QUETTA: A blast hit Jaffar Express and derailed four carriages of the passenger train in Pakistan’s southern Sindh province on Monday, officials said, with no casualties reported.

The blast occurred at the Abad railway station when the Peshawar-bound train was on its way to Sindh’s Sukkur city from Quetta, according to Pakistan Railways’ Quetta Division controller Muhammad Kashif.

No group immediately claimed responsibility for the bomb attack, but passenger trains have often been targeted by Baloch separatist outfits in the restive Balochistan province that borders Sindh.

“Four bogies of the train were derailed due to the intensity of the explosion,” Kashif told Arab News. “No casualty was reported in the latest attack on passenger train.”

The Jaffar Express stands derailed near Abad Railway Station in Jacobabad following a blast on January 26, 2026. (AN Photo/Saadullah Akhtar)

Another railway employee, who was aboard the train and requested anonymity, said the train was heading toward Sukkur from Jacobabad when they heard the powerful explosion, which derailed power van among four bogies.

“A small piece of the railway track has been destroyed,” he said, adding that passengers were now standing outside the train and railway staffers were busy clearing the track.

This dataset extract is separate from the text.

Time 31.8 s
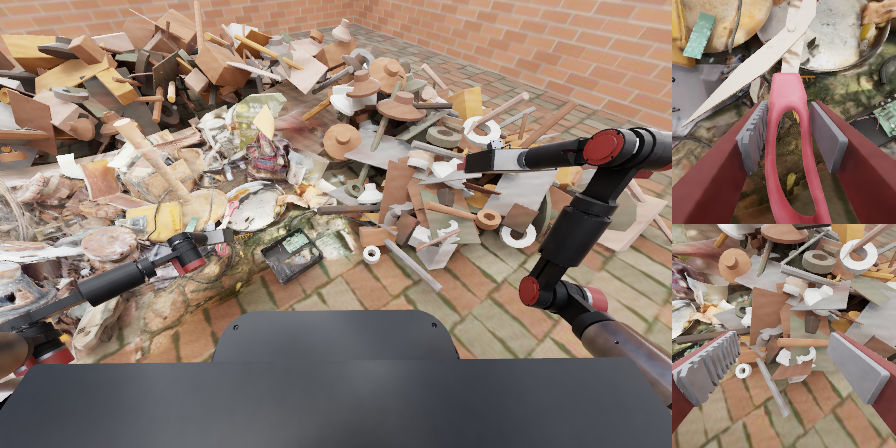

In March last year, fighters belonging to the Balochistan Liberation Army (BLA) separatist group had stormed Jaffar Express with hundreds of passengers on board and took them hostage. The military had rescued them after an hours-long operation that left 33 militants, 23 soldiers, three railway staff and five passengers dead.

The passenger train, which runs between Balochistan’s provincial capital of Quetta and Peshawar in the country’s northwest, had been targeted in at least four bomb attacks last year since the March hijacking, according to an Arab News tally.

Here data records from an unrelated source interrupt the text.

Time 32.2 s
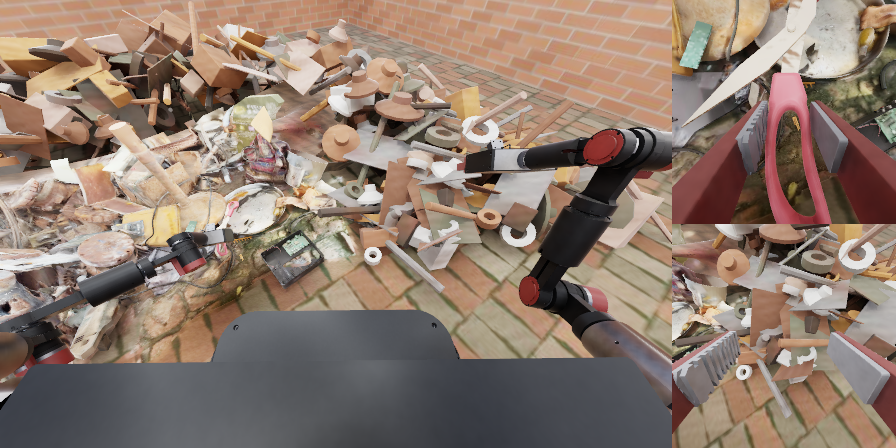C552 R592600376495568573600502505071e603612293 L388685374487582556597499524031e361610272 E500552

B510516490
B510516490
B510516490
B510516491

The Jaffar Express stands derailed near Abad Railway Station in Jacobabad following a blast on January 26, 2026. (AN Photo/Saadullah Akhtar)

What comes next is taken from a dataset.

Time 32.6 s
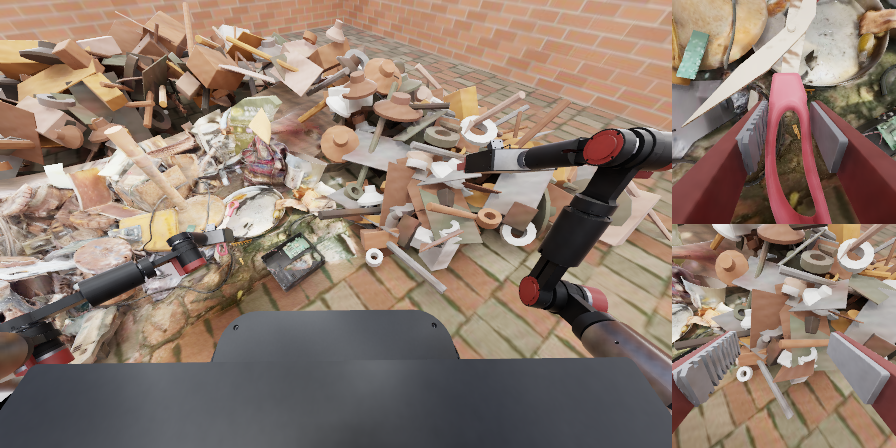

Pakistan Railways says it has beefed up security arrangements for passenger trains in the province and increased the number of paramilitary troops on Jaffar Express since the hijacking in March, but militants have continued to target them in the restive region.

Balochistan, Pakistan’s southwestern province that borders Iran and Afghanistan, is the site of a decades-long insurgency waged by Baloch separatist groups who often attack security forces and foreigners, and kidnap government officials.

The separatists accuse the central government of stealing the region’s resources to fund development elsewhere in the country. The Pakistani government denies the allegations and says it is working for the uplift of local communities in Balochistan.